Israel is set to make gambling machines and horse racing betting illegal in a clampdown on the gaming industry.

Justice Ministry Director General Emi Palmor and Finance Minister Moshe Kahlon announced the measures at a joint press conference following the release of a report delivered by the Commission on Gambling Regulations, a joint-tank led by the heads of the two ministries.

The ministries confirmed they would use all of the report’s recommendations, such a limit of the size of the legal gambling sector, a prohibition on operating games with an addictive nature, a tax raise on money earned via gambling and a number of other limitations.

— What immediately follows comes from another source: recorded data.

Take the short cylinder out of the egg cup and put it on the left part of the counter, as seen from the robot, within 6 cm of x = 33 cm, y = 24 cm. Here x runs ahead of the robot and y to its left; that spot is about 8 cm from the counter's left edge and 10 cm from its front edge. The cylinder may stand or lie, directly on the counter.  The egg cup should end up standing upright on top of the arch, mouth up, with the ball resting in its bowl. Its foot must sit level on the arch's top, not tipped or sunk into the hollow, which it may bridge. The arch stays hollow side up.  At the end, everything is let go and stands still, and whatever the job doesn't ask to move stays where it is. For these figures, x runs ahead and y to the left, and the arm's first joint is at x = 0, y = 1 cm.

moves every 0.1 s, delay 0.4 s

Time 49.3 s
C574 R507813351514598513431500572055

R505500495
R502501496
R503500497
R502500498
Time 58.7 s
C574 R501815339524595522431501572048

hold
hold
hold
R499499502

Currently, the only authorities licensed to deliver gambling services are Mifal HaPayis that operates the Israeli national lottery and gambling machines, and the Sports Betting Council that manages betting on a variety of sports events, including horse racing.

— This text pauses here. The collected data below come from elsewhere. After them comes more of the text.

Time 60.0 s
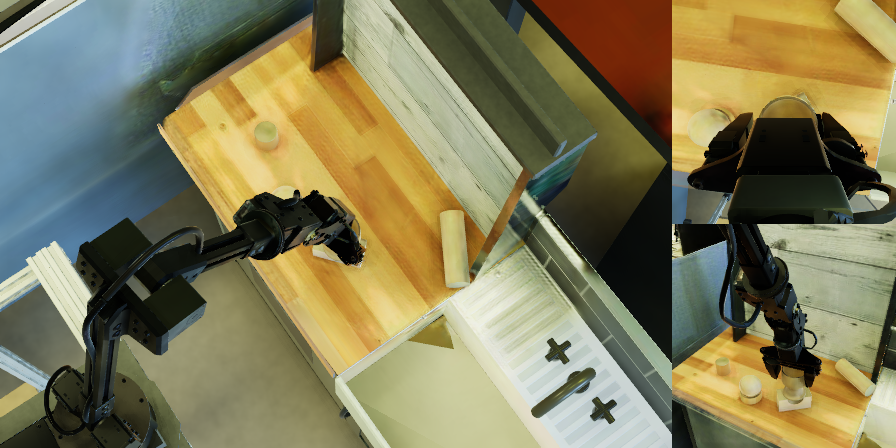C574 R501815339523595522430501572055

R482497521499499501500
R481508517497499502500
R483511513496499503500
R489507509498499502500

The announcement is set to end any hopes of the country to allow casinos, despite the government publishing a study on the potential benefits earlier this year which showed that the revenue could rise to $511m per annum after several years of operation, however, it was also estimated that the country would need up to $2.2m in additional annual funding to deal with an estimated 30,000 new problem gamers.

Kahlon said: “Israel’s weakest and poorest are being sold illusions and false hopes every day. As of next year, there will not be a single gambling machine or any horse racing in Israel.

“It is no coincidence that these gambling machines are found mostly in poor neighbourhoods. It is also not a coincidence that we see a sharp rise in lottery revenue the day after welfare checks are sent out every month.

“Unregulated gambling exclusively and deliberately targets and hurts the country’s weakest communities so as long as I am finance minister, there will be no casinos in Israel.”